Outline of New Born Baby checking of Neurological Illnesses

Bodensteiner JB

More than 400 different disorders fall under the umbrella of neuromuscular diseases, which are diverse in their phenotypic range. Due to their rarity and complexity, neuromuscular illnesses are frequently only discovered after a very long period of time, at which point irreparable muscle loss may reduce the effectiveness of treatments, when any are available. Neonatal screening may offer an answer for early detection and therapy in this situation. PRISMA standards were followed to perform a systematic evaluation of the literature in PubMed up to May 1, 2021, which included conditions with a clear involvement of the peripheral nervous system and classic neuromuscular illnesses (including central nervous system disease with severe neuropathy).
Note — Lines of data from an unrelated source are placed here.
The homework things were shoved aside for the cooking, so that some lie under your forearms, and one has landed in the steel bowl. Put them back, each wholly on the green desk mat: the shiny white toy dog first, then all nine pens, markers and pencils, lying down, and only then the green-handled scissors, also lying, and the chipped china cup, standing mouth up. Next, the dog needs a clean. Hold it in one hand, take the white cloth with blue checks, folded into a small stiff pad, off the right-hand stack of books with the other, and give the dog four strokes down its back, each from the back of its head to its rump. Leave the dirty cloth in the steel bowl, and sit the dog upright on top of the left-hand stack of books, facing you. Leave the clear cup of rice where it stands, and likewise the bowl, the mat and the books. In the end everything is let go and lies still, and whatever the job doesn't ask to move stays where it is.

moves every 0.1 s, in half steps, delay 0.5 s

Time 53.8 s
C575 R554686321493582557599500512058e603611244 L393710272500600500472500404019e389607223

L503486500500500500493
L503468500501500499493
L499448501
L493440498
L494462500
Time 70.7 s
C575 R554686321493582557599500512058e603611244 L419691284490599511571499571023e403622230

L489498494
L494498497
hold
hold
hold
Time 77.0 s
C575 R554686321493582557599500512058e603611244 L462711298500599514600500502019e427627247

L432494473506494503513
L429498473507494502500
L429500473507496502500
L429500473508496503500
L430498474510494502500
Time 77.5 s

We identified seven disorders for which newborn screening data were available: Krabbe disease, X-linked adrenoleukodystrophy, Pompe disease, Duchenne muscular dystrophy, spinal muscular atrophy, Myotonic dystrophy type, Krabbe disease, X-linked adrenoleuko- dystrophy, Pompe disease and metachromatic leukodystrophy. Changing from a biochemical to a genetic-based approach will require a global technical shift in newborn screening for neuromuscular diseases. In order for innovative medicines to be as effective as possible, the rapid development of therapy also necessitates the ability to quickly adjust the list of ailments treated.